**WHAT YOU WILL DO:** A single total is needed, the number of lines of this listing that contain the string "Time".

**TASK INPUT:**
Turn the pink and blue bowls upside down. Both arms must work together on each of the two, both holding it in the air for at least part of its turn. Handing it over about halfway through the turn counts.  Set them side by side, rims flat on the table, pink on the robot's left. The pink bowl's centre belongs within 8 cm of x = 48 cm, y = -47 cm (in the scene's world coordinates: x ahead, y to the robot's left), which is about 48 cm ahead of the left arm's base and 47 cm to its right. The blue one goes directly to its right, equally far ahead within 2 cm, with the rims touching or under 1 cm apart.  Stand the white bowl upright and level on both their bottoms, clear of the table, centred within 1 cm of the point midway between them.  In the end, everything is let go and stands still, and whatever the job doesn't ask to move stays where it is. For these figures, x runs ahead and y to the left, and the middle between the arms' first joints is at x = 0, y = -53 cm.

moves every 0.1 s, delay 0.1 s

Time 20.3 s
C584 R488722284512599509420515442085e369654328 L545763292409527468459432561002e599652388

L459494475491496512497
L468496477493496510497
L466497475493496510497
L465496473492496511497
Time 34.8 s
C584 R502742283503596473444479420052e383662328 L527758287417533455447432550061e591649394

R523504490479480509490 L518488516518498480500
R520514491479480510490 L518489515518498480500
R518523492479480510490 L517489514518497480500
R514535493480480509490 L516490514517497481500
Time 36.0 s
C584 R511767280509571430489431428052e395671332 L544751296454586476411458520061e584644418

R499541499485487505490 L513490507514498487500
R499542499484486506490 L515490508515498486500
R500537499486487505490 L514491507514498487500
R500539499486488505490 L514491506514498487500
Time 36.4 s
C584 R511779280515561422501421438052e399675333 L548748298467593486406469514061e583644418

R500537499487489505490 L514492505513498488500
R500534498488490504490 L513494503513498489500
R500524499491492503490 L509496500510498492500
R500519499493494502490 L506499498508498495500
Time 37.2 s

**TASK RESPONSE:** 5